The third dream came to me in the Barrens, on the night that we ran out of road. Lukassa—I had her name from that boy’s crying after her—was as much herself as she could be by then: a pretty, gentle, ignorant village girl who had never been anywhere in her life, except dead. She had no memory of that, nor of much else before— neither name, family nor friends, nor that idiot boy still blundering after us, stupid as a rock tumbling downhill. Everything began for her with my voice and the moon.
That night, like a child begging to hear a favorite story again and again in the same words, she asked me to tell her once more how I sang over her and raised her from the river. I said, weary and impatient, “Lukassa, it was only a song an old man taught me long ago. He generally used it in his vegetable garden.”
“I want to know it,” she insisted. “It is my song now, I have a right to know it.” With shy peasant guile she looked sideways at me and added, “I could never be a great wizard like you, but maybe I can learn just a few things.”
“That’s all I know,” I said, “a few things, a few tricks, and it has taken me all my life to learn that much. Be still, I’ll tell you another tale about Zivinaki, who was the king of liars.” I wanted her to sleep quickly and leave me to think what I must do if no third dream came. But it was a long time before she gave up asking me to teach her that song. Stubborn as that boy, really, in her way. It must be a remarkable village.
I did not sleep at all that night, but my friend came to me even so. He rose from the fire as I knelt to feed it: a trembling old man, as scarred and naked as he had first found me. The jewels were gone from his ears—four in the left, three in the right, I remember everything, my friend— the color from his eyes, the braids and the silly little ribbons from his beard. No rings, no robes, no staff; and, most terrible of all, he cast no shadow, neither in the moon nor the firelight. In my country—in what was my country—it is believed that to see a man or woman without a shadow is a sure sign that you will die soon, alone, in a bad place. I believe it myself, though it is nonsense.

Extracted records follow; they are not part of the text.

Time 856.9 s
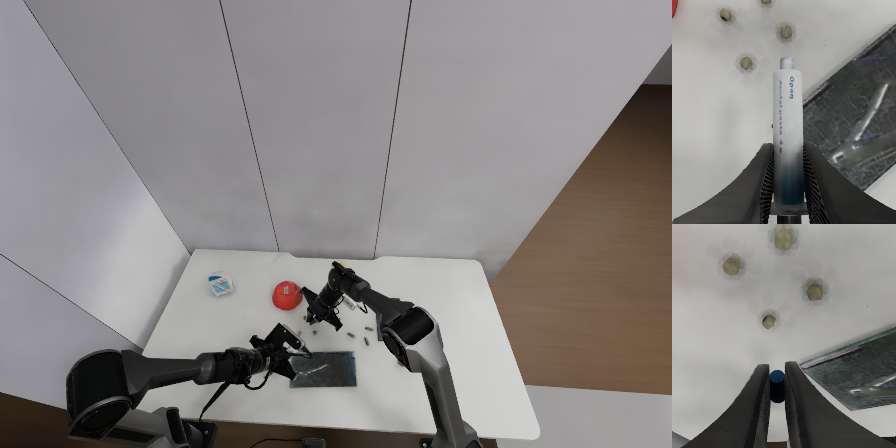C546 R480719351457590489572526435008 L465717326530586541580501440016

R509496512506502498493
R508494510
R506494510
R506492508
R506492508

But I went to him with joy, trying to put my cloak around him. It fell to the ground, of course, and my arms passed through the shivering image of his body; wherever he was cold, it was not here. I spoke to him then, saying, “Tell me what to do,” and he saw me, but he could not answer. Instead he pointed to where the stars were graying over the blunt, broken-nosed hills of the Northern Barrens. A ribbon of light, green as his eyes had been, leaped from his finger: it fled away across the Barrens, straight on into mountains too far to see clearly even by day. When he lowered his arm and looked at me again, I had to turn away from the pale terror in his face, because it was wrong for me to see even his ghost so. I said, “I will find you. Lal is coming to find you.”